What Is Vacuum Extraction During Delivery?

A vacuum extraction delivery has replaced forcepsand there is plenty to know about this procedure.

Vacuum extraction during the delivery of your baby is something to be armed with knowledge about. This near-replacement of a forceps delivery has its own set of benefits and risks.

The piece of equipment used for vacuum extraction is like a small vacuum attachment. It is a small rounded cup that is placed on the baby's head to help delivery of the infant. This cup attaches to a hose that is joined with the flow of air to produce a vacuum pull on the baby's head.

It might sound frightening to have your baby sucked out of you by a vacuum method, and rightfully so. It has its medical reasons but it can also be overused in the wrong situations, as well as improperly used.



One valid reason for using the vacuum is for a baby in distress while in the birth canal. A baby already on the way out cannot be delivered by a c-section and must be delivered in another manner. If the baby's heartrate is not recovering after each contraction and delivery is expected to be a while yet, your provider may opt for the vacuum delivery.

A reason for not using this method is when a doctor is merely in a hurry for the birth to be done with. Or maybe he just doesn't like to wait. Some physicians think that the pushing stage should only take a certain amount of time and no more. Under these circumstances, a vacuum extracted delivery is likely.

Talk this over with you provider prior to having your baby. Find out how often she or he resorts to using it. If it is a common experience, you might consider finding another provider if that is not the kind of delivery you want. It has potential for overuse just like the time of forceps and caution should be utilized in its use.

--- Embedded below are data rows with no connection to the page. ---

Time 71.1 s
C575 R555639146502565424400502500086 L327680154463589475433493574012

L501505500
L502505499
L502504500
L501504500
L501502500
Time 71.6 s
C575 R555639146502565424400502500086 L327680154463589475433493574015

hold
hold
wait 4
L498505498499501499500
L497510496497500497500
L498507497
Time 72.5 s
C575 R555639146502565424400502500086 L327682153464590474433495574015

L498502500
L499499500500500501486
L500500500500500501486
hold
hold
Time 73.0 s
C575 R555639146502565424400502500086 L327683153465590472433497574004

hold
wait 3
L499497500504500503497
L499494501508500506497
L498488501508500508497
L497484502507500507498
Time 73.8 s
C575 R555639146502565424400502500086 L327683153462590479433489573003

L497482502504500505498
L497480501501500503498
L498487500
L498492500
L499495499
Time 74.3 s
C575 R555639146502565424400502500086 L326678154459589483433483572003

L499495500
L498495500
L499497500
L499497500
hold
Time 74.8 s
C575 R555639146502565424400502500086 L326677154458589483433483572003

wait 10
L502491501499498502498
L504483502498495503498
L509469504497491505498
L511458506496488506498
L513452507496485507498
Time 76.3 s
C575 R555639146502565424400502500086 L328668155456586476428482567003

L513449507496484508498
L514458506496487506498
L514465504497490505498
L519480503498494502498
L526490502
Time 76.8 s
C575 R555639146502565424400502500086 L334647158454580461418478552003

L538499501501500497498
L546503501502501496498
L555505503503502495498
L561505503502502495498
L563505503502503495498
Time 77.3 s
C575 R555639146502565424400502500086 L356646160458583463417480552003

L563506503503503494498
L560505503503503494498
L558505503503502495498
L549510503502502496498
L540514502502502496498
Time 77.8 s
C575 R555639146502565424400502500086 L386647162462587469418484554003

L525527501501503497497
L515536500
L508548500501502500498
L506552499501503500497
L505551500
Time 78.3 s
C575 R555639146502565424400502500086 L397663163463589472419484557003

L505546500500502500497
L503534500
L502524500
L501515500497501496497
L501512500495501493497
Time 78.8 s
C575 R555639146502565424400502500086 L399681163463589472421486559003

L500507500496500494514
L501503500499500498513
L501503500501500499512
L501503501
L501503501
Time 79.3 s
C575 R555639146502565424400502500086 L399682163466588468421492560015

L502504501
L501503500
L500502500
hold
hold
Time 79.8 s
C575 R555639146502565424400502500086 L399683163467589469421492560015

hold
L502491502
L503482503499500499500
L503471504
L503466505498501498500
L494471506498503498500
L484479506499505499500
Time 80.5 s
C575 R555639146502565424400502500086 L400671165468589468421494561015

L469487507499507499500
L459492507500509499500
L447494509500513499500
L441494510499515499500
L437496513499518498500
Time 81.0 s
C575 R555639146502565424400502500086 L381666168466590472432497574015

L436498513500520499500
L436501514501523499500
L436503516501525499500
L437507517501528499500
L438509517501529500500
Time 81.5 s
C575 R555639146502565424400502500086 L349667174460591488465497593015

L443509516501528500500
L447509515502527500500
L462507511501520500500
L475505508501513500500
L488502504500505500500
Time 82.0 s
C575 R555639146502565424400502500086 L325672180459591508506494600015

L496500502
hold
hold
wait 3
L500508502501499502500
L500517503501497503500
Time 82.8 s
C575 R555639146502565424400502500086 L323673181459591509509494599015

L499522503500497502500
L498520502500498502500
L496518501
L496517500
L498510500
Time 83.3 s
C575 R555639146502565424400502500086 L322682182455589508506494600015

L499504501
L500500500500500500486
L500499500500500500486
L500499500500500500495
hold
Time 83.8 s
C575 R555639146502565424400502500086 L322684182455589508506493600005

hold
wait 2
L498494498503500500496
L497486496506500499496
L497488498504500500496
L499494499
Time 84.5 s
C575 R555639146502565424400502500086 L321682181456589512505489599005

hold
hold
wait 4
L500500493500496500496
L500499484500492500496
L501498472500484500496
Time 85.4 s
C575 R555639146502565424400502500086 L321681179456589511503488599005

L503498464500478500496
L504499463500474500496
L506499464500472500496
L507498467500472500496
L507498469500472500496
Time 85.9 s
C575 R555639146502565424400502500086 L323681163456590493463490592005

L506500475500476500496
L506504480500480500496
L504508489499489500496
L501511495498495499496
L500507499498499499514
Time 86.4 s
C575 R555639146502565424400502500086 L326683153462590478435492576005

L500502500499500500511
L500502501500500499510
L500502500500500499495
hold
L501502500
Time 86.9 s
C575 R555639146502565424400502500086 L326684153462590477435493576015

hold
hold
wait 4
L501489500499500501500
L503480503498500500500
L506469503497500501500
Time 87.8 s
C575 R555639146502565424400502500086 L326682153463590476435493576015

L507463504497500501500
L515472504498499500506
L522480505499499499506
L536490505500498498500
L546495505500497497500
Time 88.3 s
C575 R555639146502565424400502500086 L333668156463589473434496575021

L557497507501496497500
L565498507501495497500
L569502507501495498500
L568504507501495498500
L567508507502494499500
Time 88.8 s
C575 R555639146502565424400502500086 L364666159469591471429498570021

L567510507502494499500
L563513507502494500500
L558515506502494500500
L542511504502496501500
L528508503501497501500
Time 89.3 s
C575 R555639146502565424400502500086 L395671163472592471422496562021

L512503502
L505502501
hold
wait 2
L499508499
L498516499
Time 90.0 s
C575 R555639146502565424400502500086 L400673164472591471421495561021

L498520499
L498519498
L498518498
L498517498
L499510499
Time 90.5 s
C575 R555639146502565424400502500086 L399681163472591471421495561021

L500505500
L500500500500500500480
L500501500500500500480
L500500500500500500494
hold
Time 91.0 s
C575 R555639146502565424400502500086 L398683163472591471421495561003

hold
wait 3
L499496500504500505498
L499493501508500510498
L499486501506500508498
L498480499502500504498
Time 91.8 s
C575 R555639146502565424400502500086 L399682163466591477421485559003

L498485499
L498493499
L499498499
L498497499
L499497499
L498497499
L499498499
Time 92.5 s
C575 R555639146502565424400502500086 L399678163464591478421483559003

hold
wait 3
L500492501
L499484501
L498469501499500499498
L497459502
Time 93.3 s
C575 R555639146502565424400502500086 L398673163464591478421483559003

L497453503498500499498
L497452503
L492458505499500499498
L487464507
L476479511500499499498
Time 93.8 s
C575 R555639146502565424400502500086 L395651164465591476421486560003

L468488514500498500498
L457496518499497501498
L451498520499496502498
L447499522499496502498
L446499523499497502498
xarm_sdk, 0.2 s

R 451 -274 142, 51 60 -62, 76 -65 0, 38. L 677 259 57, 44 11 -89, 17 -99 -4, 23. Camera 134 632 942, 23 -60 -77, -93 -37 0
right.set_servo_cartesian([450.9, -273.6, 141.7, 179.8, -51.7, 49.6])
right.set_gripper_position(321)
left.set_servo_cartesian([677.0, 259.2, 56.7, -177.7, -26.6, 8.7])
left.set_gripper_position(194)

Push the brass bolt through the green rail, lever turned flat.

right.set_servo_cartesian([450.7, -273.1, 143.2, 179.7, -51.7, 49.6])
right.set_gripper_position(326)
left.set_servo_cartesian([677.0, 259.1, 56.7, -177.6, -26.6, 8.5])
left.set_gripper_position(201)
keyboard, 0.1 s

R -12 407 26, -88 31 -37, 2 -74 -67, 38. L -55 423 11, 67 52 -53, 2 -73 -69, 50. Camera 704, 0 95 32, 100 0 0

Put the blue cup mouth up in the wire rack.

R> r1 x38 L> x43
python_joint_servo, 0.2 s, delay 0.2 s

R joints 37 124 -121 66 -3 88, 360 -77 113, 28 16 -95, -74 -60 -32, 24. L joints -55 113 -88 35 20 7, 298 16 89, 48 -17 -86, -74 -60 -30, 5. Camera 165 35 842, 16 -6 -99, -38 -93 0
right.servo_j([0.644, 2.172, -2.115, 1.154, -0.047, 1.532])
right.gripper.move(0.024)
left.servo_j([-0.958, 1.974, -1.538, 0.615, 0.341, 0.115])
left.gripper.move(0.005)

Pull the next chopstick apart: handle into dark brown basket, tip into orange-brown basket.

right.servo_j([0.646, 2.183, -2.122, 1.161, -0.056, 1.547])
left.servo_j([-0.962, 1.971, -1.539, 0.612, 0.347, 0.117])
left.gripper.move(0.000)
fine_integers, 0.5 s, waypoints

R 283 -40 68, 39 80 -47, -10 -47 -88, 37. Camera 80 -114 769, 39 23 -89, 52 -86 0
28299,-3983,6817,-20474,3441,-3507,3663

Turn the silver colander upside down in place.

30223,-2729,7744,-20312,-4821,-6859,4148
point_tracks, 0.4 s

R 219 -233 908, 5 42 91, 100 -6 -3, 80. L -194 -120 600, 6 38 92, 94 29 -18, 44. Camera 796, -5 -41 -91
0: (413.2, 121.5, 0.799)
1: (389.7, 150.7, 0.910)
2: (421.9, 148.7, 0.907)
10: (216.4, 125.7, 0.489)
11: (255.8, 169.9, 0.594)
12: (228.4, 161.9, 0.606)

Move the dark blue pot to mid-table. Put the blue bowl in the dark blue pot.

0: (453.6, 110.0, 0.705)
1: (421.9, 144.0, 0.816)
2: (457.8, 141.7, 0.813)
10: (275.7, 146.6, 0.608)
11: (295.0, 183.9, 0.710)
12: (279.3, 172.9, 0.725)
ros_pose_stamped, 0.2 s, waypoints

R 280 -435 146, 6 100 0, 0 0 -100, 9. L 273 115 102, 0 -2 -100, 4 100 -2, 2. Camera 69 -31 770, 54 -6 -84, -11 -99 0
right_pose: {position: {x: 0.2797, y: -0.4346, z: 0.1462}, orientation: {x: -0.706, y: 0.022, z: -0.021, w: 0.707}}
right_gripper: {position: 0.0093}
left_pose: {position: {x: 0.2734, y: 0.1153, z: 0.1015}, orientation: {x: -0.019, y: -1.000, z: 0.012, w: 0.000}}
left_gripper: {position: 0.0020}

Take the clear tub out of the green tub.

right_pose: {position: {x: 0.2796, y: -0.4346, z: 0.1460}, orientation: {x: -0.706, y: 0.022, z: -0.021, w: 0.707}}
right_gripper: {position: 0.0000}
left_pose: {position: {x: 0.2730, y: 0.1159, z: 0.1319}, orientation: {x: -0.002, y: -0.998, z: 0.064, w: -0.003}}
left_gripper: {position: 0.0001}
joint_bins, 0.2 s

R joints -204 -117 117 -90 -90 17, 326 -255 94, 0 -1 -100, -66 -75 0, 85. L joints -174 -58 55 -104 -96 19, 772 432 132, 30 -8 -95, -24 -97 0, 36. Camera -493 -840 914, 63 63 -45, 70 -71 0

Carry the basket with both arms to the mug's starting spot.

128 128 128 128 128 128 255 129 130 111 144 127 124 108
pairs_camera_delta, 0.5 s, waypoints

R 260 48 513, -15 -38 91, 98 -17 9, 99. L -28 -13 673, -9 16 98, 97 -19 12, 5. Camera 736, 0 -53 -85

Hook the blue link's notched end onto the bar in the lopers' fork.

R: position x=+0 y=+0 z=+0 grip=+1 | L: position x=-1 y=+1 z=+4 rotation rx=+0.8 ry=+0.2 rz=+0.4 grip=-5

Some providers may not be familiar enough with them and not know how to operate them effectively. This is hazardous, too should its need become evident.

Tour your chosen birthing facility and find out where such medical equipment is located and how easy it can be accessed if an emergency arises. Planning ahead is vital to this important time in your life.

A vacuum extracted baby will often have a spot on its head where the cup was placed. It will go away with time but also may developed a bit of a hematoma as an injury has occurred to the baby's head.

Be sure you and your provider are clear about how they expect labor to proceed and under what conditions the vacuum will be used.